One of the oldest homes in this district, even older than Christ Church, is the original home (below) of James Bampfield at 4325 Bampfield Street. It was built in Regency Style in 1860, its lawn originally extending down to River Road. The Bampfields were a locally prominent business family, instrumental in the development of hydroelectricity.

Below is a typical streetscape along River Road, the homes dating from the first decades of the twentieth century. Note the porches and double porches, affording views across the gorge.

Below is a pleasing example of Queen Anne Revival architecture, a private residence at the corner of Ontario Avenue and Eastwood Crescent. This home was built near the turn of the twentieth century.

Aged trees and ample flowers are hallmarks of the River Road Neighbourhood, as shown by the private residence (below) at the corner of Ontario Avenue and Philip Street. The house is one of the oldest in the area, dating from the late 19th century.

The circles of streets just west of Palmer Avenue were laid out in the mid-1880s as a Methodist Camp Meeting site.

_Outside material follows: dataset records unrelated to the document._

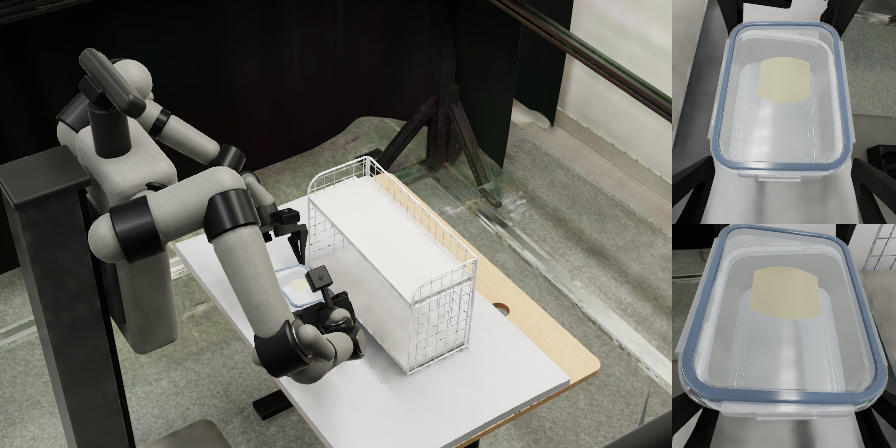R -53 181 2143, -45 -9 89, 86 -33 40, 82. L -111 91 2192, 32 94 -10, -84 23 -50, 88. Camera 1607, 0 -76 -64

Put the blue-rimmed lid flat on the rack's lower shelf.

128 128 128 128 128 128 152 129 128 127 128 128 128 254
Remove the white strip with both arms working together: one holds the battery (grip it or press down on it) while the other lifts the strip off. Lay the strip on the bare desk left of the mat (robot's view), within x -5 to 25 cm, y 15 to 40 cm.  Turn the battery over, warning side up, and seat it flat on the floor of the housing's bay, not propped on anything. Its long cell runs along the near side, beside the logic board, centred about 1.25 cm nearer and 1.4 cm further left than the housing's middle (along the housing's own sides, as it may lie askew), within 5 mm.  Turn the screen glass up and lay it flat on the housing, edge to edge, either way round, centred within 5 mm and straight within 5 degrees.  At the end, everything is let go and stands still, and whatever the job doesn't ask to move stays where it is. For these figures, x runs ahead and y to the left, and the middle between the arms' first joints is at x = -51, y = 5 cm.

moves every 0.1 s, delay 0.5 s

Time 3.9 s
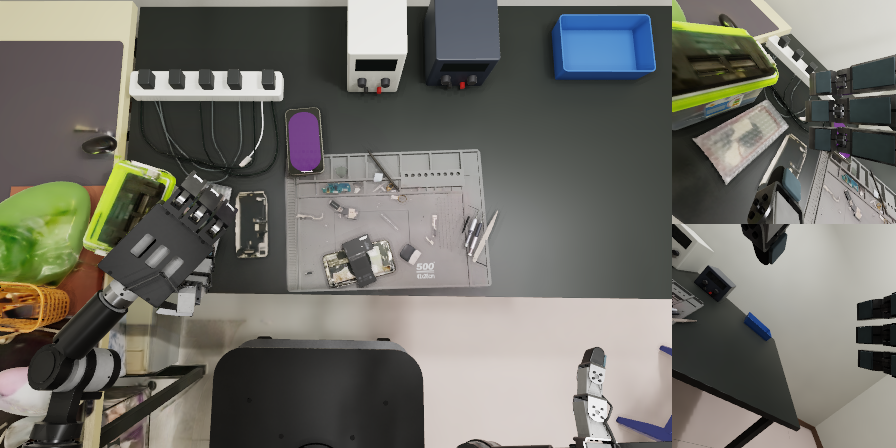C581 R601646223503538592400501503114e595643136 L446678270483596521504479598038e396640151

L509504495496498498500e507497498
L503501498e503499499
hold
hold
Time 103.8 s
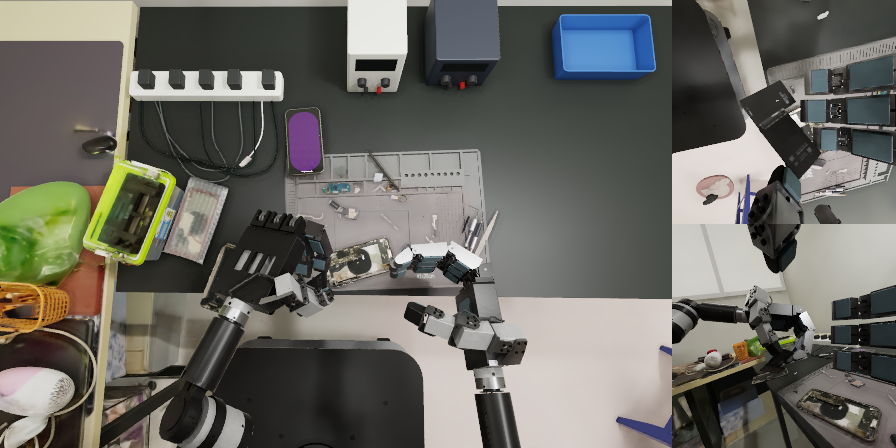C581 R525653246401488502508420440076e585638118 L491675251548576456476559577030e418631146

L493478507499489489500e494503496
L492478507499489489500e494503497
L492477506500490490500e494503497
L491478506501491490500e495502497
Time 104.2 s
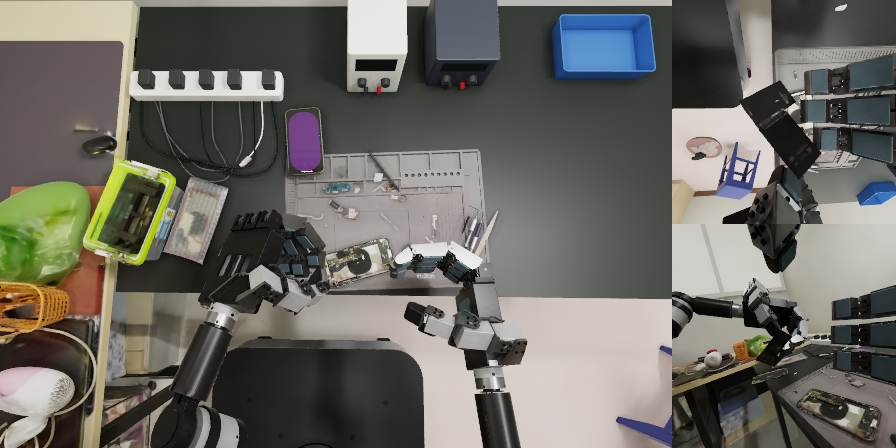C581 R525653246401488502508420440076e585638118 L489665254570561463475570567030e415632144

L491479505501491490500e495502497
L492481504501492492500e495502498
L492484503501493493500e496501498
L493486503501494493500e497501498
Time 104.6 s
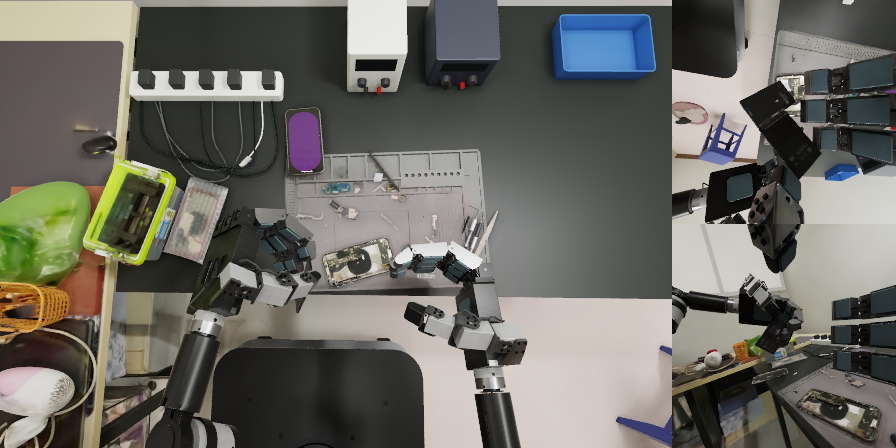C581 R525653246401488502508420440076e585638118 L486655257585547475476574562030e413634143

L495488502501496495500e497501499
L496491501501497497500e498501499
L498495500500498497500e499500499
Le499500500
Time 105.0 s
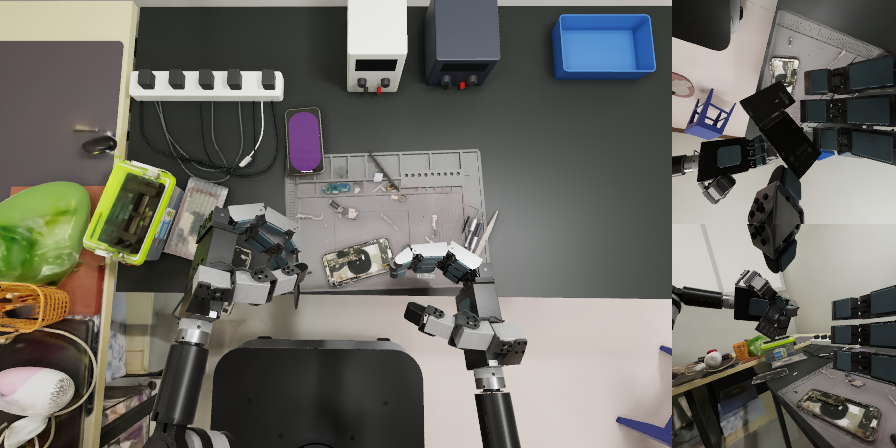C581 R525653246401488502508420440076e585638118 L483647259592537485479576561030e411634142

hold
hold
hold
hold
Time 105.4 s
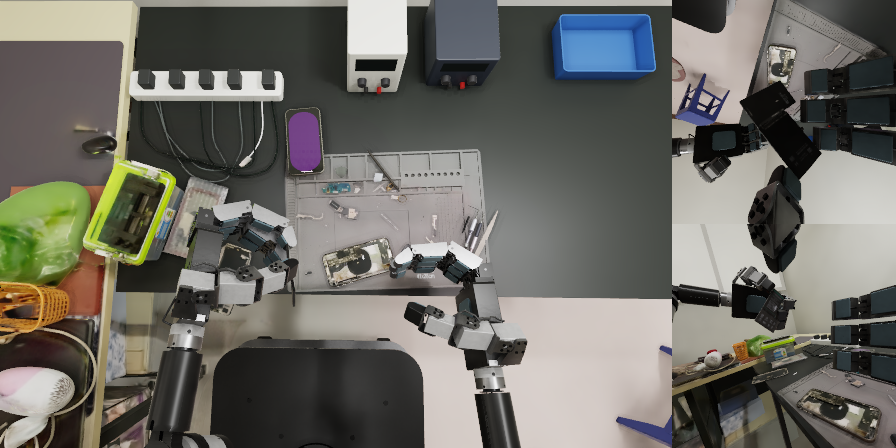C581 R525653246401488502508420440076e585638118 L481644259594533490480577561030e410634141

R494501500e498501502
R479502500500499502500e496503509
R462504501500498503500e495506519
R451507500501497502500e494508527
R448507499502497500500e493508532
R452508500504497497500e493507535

The plan was for a summer resort similar to Chautauqua, NY, or Grimsby, ON. Although the project failed, some homes dating from that era in the River Road Neighbourhood capture the flavour of camp-meeting culture, as shown in the two photos below. The first shows two tiny frame cottages on Ontario Avenue, the second two more substantial brick cottages, almost as small, on Otter Street.

Cape Cod's distinctive architecture is centuries old, but it enjoyed a revival from the 1930s to the 1950s, probably the period when the private residence below on River Road was built.

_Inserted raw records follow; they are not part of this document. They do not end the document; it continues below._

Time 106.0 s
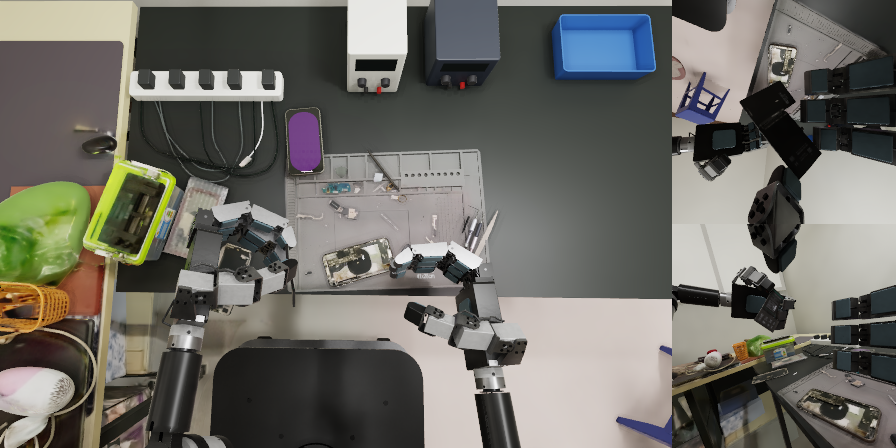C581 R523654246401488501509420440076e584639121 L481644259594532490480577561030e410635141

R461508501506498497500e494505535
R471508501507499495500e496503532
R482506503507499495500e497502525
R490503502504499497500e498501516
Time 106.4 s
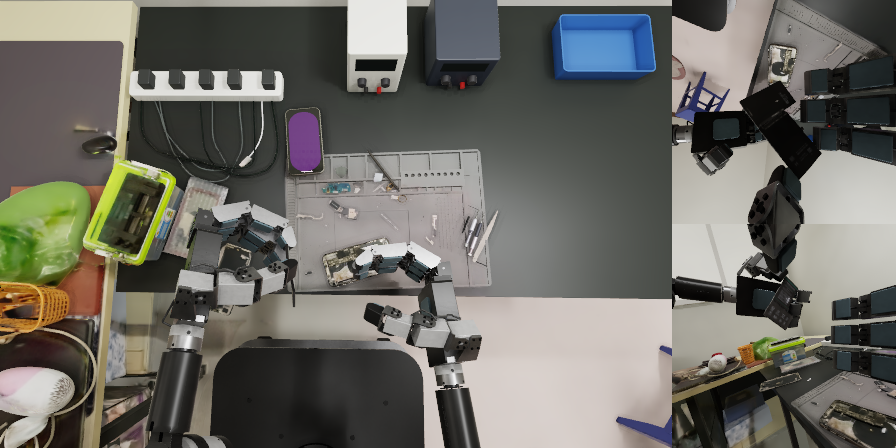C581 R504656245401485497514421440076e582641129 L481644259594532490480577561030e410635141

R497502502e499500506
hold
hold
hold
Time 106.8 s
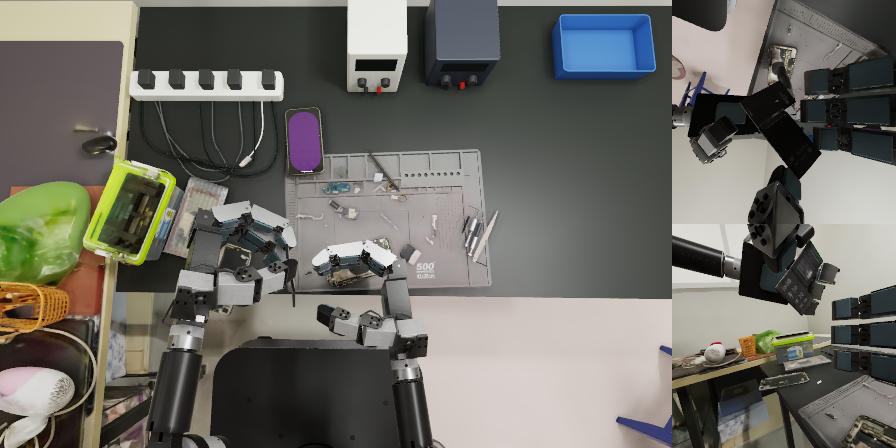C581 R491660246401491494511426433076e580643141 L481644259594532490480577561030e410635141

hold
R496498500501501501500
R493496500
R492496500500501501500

A few doors up River Road from the Cape Cod masterpiece is a Gothic jewel built by William McMurray for his bride, Grace Menzie, in 1893. The monster oak in front of it is at least as old. After many years of neglect, this home is undergoing restoration and renovation in 2019.

Finally, to conclude this sampling of heritage architecture, below is the Queen Anne Revival classic at the corner of Ellis Avenue and River Road, built in 1886 by William Doran, who owned with his brother a factory that manufactured suspenders and neckties. Behind this mansion is an equally charming carriage house bullt to match.